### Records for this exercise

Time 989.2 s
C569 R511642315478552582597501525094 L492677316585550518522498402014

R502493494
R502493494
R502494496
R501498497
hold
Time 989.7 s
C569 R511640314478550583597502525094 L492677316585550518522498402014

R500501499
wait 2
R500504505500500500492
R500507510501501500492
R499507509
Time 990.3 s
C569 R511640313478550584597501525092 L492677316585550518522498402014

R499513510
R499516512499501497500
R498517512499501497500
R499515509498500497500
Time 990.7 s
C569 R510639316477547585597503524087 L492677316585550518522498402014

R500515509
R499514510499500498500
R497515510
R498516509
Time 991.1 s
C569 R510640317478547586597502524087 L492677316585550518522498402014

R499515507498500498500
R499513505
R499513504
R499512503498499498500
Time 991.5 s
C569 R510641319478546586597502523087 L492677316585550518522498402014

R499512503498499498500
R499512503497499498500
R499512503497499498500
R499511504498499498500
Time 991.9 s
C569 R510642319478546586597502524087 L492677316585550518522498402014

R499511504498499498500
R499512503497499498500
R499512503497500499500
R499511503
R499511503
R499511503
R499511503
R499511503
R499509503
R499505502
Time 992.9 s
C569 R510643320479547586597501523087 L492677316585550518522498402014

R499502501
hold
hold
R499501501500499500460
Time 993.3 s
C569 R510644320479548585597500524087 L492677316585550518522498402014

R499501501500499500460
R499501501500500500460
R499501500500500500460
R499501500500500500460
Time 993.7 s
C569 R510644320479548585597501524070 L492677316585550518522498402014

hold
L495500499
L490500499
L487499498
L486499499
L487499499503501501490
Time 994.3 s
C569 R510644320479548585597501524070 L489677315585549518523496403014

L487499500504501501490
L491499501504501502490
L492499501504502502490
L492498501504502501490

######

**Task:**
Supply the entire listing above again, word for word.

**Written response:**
Time 989.2 s
C569 R511642315478552582597501525094 L492677316585550518522498402014

R502493494
R502493494
R502494496
R501498497
hold
Time 989.7 s
C569 R511640314478550583597502525094 L492677316585550518522498402014

R500501499
wait 2
R500504505500500500492
R500507510501501500492
R499507509
Time 990.3 s
C569 R511640313478550584597501525092 L492677316585550518522498402014

R499513510
R499516512499501497500
R498517512499501497500
R499515509498500497500
Time 990.7 s
C569 R510639316477547585597503524087 L492677316585550518522498402014

R500515509
R499514510499500498500
R497515510
R498516509
Time 991.1 s
C569 R510640317478547586597502524087 L492677316585550518522498402014

R499515507498500498500
R499513505
R499513504
R499512503498499498500
Time 991.5 s
C569 R510641319478546586597502523087 L492677316585550518522498402014

R499512503498499498500
R499512503497499498500
R499512503497499498500
R499511504498499498500
Time 991.9 s
C569 R510642319478546586597502524087 L492677316585550518522498402014

R499511504498499498500
R499512503497499498500
R499512503497500499500
R499511503
R499511503
R499511503
R499511503
R499511503
R499509503
R499505502
Time 992.9 s
C569 R510643320479547586597501523087 L492677316585550518522498402014

R499502501
hold
hold
R499501501500499500460
Time 993.3 s
C569 R510644320479548585597500524087 L492677316585550518522498402014

R499501501500499500460
R499501501500500500460
R499501500500500500460
R499501500500500500460
Time 993.7 s
C569 R510644320479548585597501524070 L492677316585550518522498402014

hold
L495500499
L490500499
L487499498
L486499499
L487499499503501501490
Time 994.3 s
C569 R510644320479548585597501524070 L489677315585549518523496403014

L487499500504501501490
L491499501504501502490
L492499501504502502490
L492498501504502501490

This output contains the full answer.